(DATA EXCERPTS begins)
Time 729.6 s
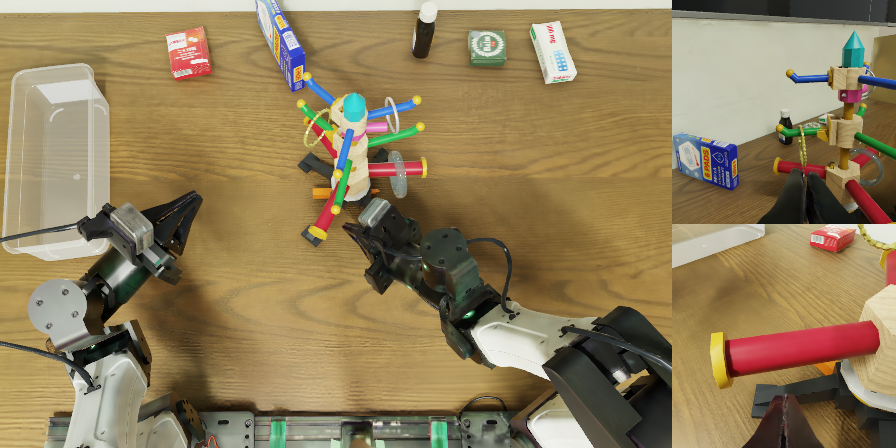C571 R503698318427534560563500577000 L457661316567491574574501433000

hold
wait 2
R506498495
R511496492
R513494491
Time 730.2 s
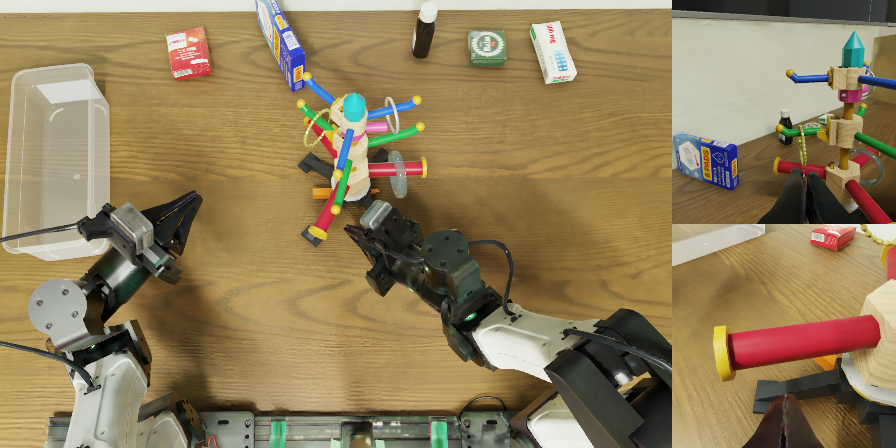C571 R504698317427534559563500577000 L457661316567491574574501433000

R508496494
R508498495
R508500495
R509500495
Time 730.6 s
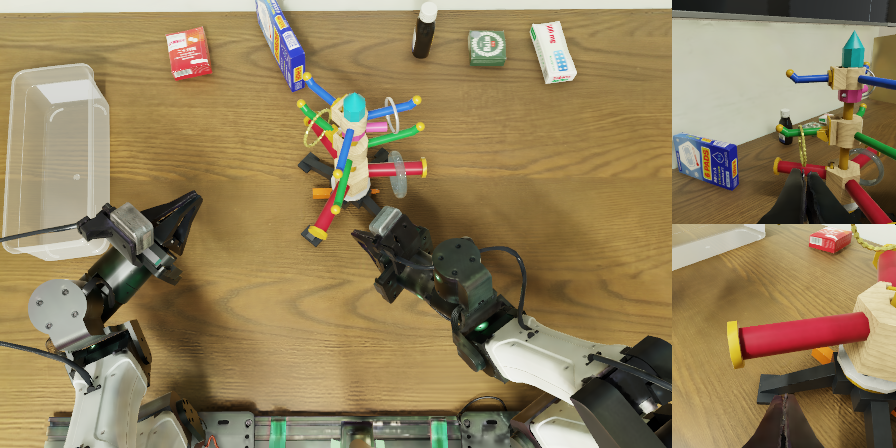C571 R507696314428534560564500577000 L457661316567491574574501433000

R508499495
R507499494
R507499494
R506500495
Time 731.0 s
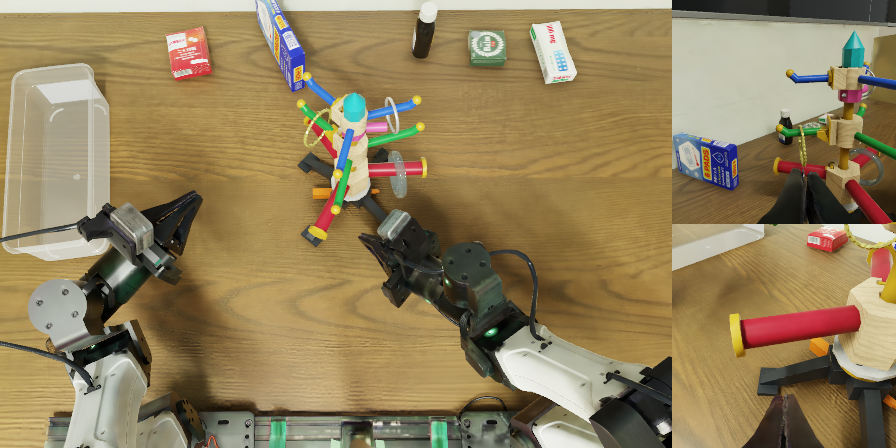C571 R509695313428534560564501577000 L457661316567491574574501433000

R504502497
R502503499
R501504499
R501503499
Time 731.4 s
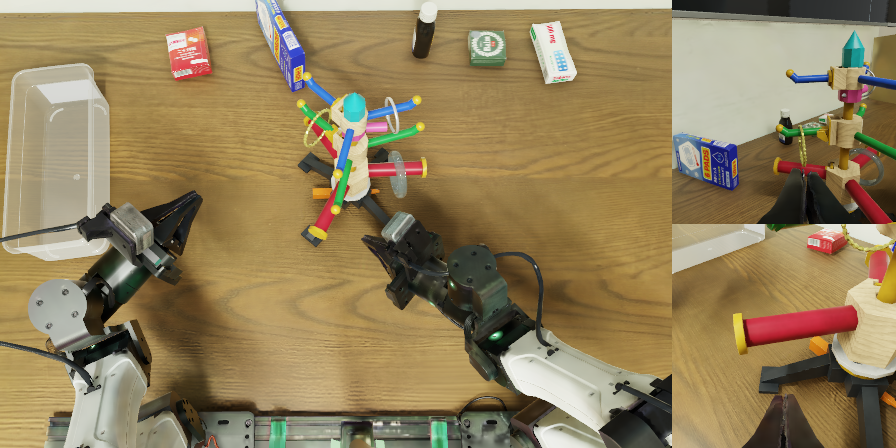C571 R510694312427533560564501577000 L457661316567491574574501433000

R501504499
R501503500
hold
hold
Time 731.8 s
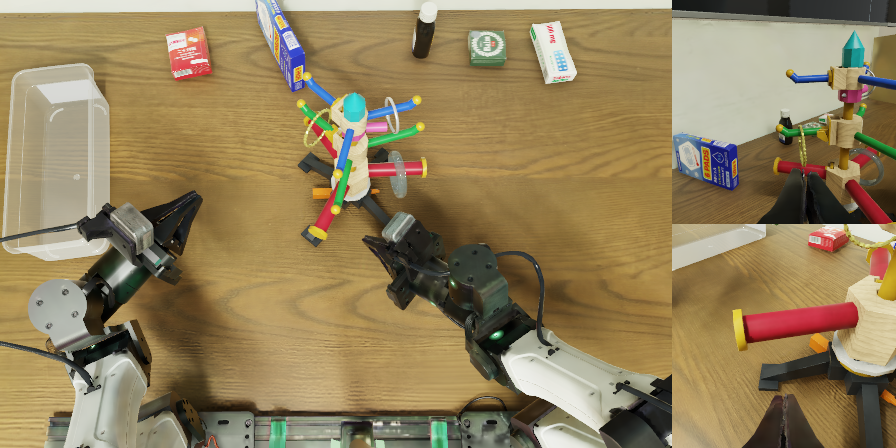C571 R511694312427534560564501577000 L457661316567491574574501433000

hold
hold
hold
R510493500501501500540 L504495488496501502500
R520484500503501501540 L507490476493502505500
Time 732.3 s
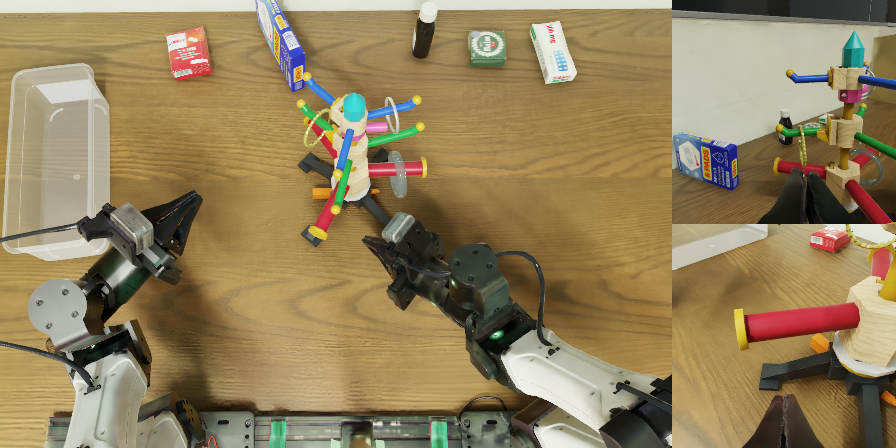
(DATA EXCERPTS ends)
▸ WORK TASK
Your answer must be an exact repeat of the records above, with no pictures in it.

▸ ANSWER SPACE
Time 729.6 s
C571 R503698318427534560563500577000 L457661316567491574574501433000

hold
wait 2
R506498495
R511496492
R513494491
Time 730.2 s
C571 R504698317427534559563500577000 L457661316567491574574501433000

R508496494
R508498495
R508500495
R509500495
Time 730.6 s
C571 R507696314428534560564500577000 L457661316567491574574501433000

R508499495
R507499494
R507499494
R506500495
Time 731.0 s
C571 R509695313428534560564501577000 L457661316567491574574501433000

R504502497
R502503499
R501504499
R501503499
Time 731.4 s
C571 R510694312427533560564501577000 L457661316567491574574501433000

R501504499
R501503500
hold
hold
Time 731.8 s
C571 R511694312427534560564501577000 L457661316567491574574501433000

hold
hold
hold
R510493500501501500540 L504495488496501502500
R520484500503501501540 L507490476493502505500
Time 732.3 s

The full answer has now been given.